On Teacher Evaluation: Slow Down And Get It Right

** Reprinted here in the Washington Post

The following is written by Morgan S. Polikoff and Matthew Di Carlo. Morgan is Assistant Professor in the Rossier School of Education at the University of Southern California.

One of the primary policy levers now being employed in states and districts nationwide is teacher evaluation reform. Well-designed evaluations, which should include measures that capture both teacher practice and student learning, have great potential to inform and improve the performance of teachers and, thus, students. Furthermore, most everyone agrees that the previous systems were largely pro forma, failed to provide useful feedback, and needed replacement.

The attitude among many policymakers and advocates is that we must implement these systems and begin using them rapidly for decisions about teachers, while design flaws can be fixed later. Such urgency is undoubtedly influenced by the history of slow, incremental progress in education policy. However, we believe this attitude to be imprudent.

The risks to excessive haste are likely higher than whatever opportunity costs would be incurred by proceeding more cautiously. Moving too quickly gives policymakers and educators less time to devise and test the new systems, and to become familiar with how they work and the results they provide.

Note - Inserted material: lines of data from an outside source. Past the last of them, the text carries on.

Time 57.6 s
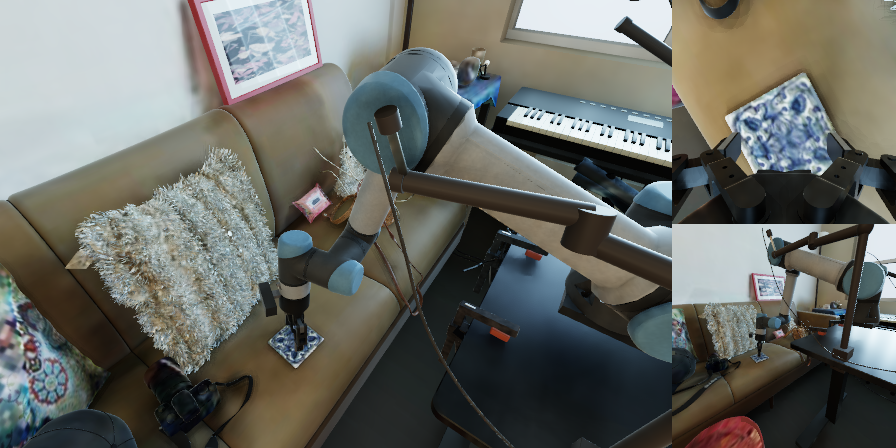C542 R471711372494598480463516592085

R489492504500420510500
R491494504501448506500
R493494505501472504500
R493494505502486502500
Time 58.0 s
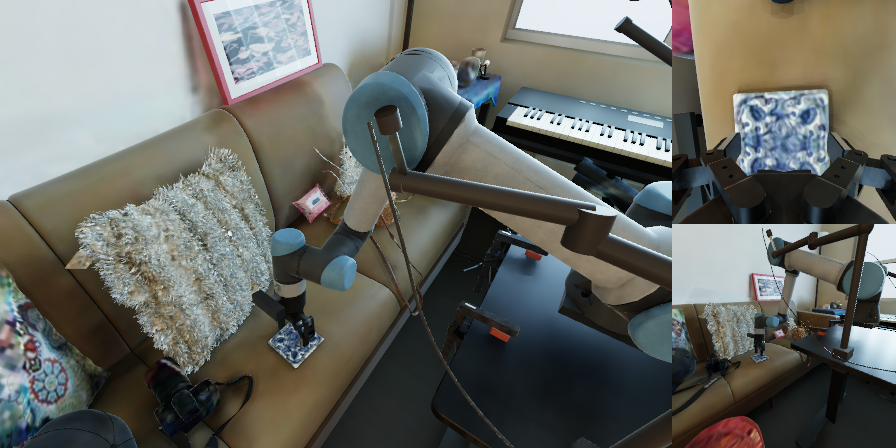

Moreover, careless rushing may result in avoidable erroneous high stakes decisions about individual teachers. Such decisions are harmful to the profession, they threaten the credibility of the evaluations, and they may well promote widespread backlash (such as the recent Florida lawsuits and the growing "opt-out" movement).  Making things worse, the opposition will likely “spill over” into other promising policies, such as the already-fragile effort to enact the Common Core standards and aligned assessments.

Finally, we must not underestimate the costs, financial and otherwise, of making large changes to these systems once they are in place. A perfect example is NCLB – it had many obvious design flaws that were known early on, but few of these have been corrected, even in states’ ESEA “flexibility” applications.

In short, given these risks and the difficulty of fairly and accurately measuring teacher effectiveness, it seems short-sighted to rush into full-blown implementation without ensuring that the new systems are up to the task.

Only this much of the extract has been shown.